As negociações duram já há muito tempo. Nos últimos 11 meses as discussões centraram-se no modelo do futuro relacionamento, sobretudo económico, sendo o prémio a continuação do acesso mútuo aos mercados sem taxas aduaneiras nem quotas, estatuto que a UE nunca deu a qualquer outro país terceiro.

A estratégia do executivo do primeiro-ministro, Boris Johnson, foi sempre aumentar a pressão sobre Bruxelas para obter cedências, primeiro rejeitando uma extensão da transição, e portanto, das negociações, e depois criando vários momentos de tensão, como a proposta de legislação interna que violaria o direito internacional.

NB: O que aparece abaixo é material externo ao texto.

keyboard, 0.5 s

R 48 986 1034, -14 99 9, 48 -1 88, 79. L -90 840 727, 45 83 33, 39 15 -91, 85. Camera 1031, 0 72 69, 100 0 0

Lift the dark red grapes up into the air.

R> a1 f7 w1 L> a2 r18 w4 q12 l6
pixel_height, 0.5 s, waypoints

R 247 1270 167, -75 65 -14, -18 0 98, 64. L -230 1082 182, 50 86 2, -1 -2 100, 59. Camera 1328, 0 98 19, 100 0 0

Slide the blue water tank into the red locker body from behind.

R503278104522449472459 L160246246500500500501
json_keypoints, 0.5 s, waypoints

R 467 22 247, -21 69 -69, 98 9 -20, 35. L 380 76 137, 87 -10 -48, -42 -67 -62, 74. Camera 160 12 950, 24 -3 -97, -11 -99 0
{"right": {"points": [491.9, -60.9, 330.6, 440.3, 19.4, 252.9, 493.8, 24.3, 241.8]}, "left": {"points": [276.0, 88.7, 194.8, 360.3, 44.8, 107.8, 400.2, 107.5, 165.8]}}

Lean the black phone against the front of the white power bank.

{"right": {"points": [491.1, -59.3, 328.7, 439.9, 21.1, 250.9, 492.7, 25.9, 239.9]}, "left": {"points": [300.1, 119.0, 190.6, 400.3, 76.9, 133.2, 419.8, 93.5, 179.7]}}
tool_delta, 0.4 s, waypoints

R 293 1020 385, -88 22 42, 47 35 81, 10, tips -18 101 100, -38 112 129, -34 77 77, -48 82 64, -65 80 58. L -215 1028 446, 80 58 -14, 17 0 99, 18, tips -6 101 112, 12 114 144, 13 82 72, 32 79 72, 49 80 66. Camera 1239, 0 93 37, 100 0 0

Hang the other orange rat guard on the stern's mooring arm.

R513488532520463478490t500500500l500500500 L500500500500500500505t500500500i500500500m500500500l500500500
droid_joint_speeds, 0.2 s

A Lei do Mercado Interno, destinada a regulamentar o comércio interno britânico fora das regras europeias, acabou por ser aprovada sem as cláusulas controversas que se iriam sobrepor a partes do Acordo de Saída da UE, em particular relativamente à Irlanda do Norte.

O Governo britânico também voltou à mesa depois de uma breve interrupção das negociações em outubro, mostrando que o interesse num acordo era maior do que a ameaça de avançar para uma solução «tipo australiana», ou seja, sob as condições gerais da Organização Mundial do Comércio.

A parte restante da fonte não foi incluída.